The Answer by Jeff Hatley

This might be more easily seen with a picture, but here is a written explanation.

First of all, since there are 5 couples total, there are 10 people total. Clearly, the least number of hands that one could shake was 0. The most was 8, since no one is shaking their own hand or their date’s hand.

When I ask everyone how many hands they shook, I get a different answer from each of the 9 people, which means that I hear every number from 0-8.

Now, consider the person who shook 8 hands (call him A). They must have shaken hands with everybody except their date (call her B). Since hand-shaking is symmetric, this means that everybody except B has shaken at least one hand, so B is the only person who could have possibly shaken 0 hands. Thus, we have A=8 and B=0.

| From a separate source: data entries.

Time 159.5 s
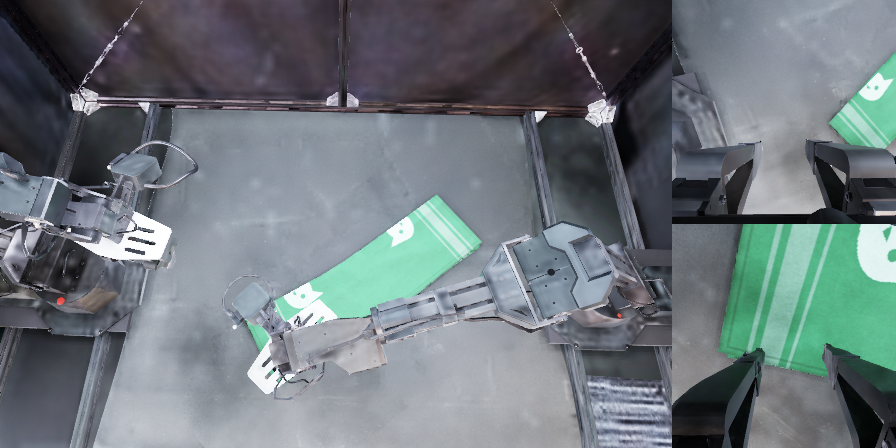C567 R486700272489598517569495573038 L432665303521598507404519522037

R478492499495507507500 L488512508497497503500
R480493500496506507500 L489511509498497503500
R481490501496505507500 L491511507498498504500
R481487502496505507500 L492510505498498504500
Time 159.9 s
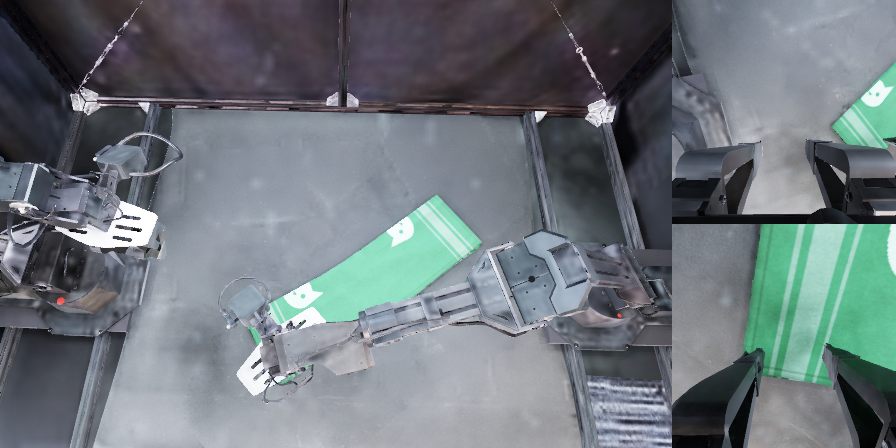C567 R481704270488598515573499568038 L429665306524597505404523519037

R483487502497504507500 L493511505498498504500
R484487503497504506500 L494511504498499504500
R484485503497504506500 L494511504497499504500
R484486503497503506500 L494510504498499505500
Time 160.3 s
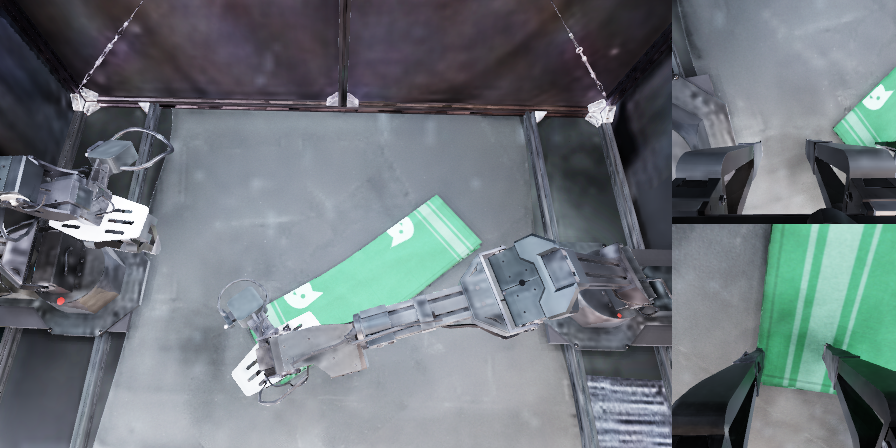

Now consider, from the remaining 8 people, the person who shook 7 hands (call him C). He has one handshake from A, and he can’t shake hands with B, himself, or his date (call her D). That means he must have shaken hands with every other person, and thus everybody except for D (and, of course, B) has shaken at least 2 hands. So the only person who could have possibly shaken 1 hand is D. Thus, C=7 and D=1.

Continuing in this way, we see that date/date pairs always shake a number of hands whose sum is 8. So we will get the pairs
(8,0)
(7,1)
(6,2)
(5,3)
(4,4)
I know that I represent one of those people, but which? Well, since everybody gave a different answer when I asked them how many hands they shook, I must have shaken 4 hands.